In his own Department’s review, he said that he wanted to look at the “particular challenge” for
“women pensioners. A group I have long worked for, and who are so often the poor relations in regard to pensions.”
I will let the House draw its own conclusions. One moment the Pensions Minister is offering to protect women pensioners, the next he is presenting proposals that will punish half a million women with a bill for up to £16,000.
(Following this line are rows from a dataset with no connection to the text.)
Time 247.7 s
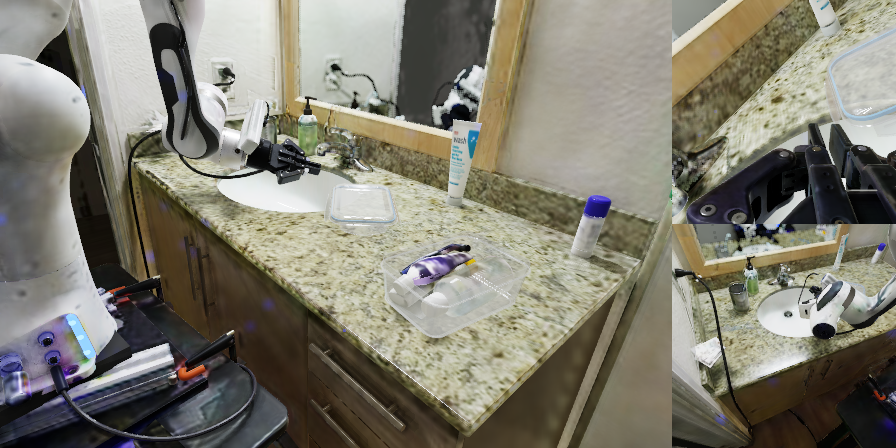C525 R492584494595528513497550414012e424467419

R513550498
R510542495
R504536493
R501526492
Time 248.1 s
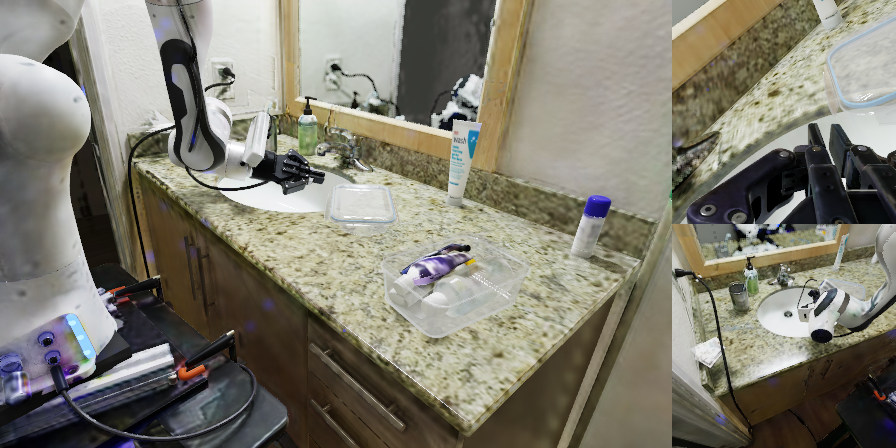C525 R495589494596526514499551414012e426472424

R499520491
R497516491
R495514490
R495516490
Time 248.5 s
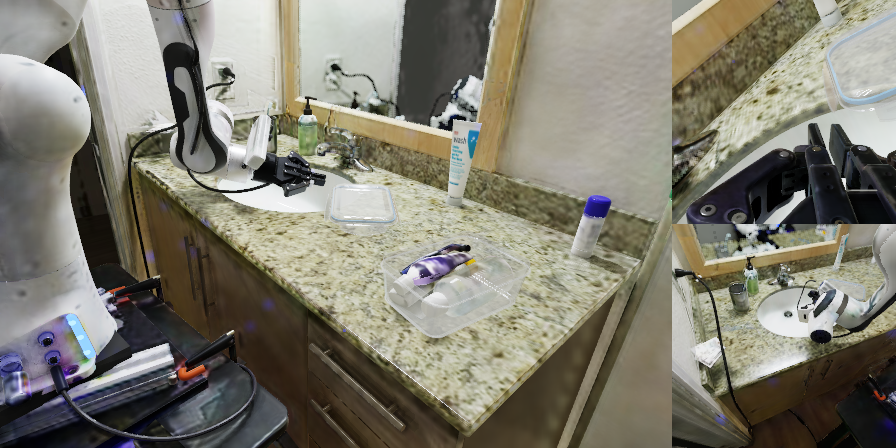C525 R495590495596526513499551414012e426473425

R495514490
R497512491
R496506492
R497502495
The right hon. Gentleman was giving a discourse on integrity in pensions provision under the previous Government, which I think is important, because many of my constituents will be worried about this issue, and will be looking for integrity. He is very good with numbers—it is when he has to add them up that he has trouble—so I am wondering, on the point of integrity, could he answer this question? The Labour party has recommendations for how best to treat the women he is highlighting who are being impacted by the Bill, and those recommendations are costed at £10 billion. In the interest of integrity, will he please advise me and other Members where he would find the money?
I have not seen those costings, so the right hon. Gentleman can enlighten me further.
The Minister gave an interesting answer, because those costings say that if, for example, we increased the retirement age to 67 by 2035—that is, if we accelerated the reform by one year—that would save £6.9 billion. However, if the retirement age was increased to 67 by 2034, by accelerating the increase by two years, that would save £13.7 billion. Therefore, the question for us this afternoon is: how much will be saved by accelerating the reform for those women who are now having to retire later, and who therefore confront trying to find all that money magically, in the space of just four or five years? Has that been traded off against other options, such as introducing advances in the retirement age later on? That is the question that we have to get to the bottom of in this Second Reading debate.
I will give way in a moment.
Let us hear what the impact of the Government’s proposals will be, because the Secretary of State rather glided over this point. Some half a million women will receive their state pension at least 12 months later than they had previously been advised, with 300,000 women—those born between December 1953 and October 1954—experiencing a delay of one and a half years. For 33,000 women—those born between 6 March and 5 April 1954—that period increases to two years. For them, the loss in state pension will be around £10,000. For those on full pension credit, the loss will be closer to £15,000. Those women, with five years’ notice of the timetable change, have almost no time to prepare for their income loss.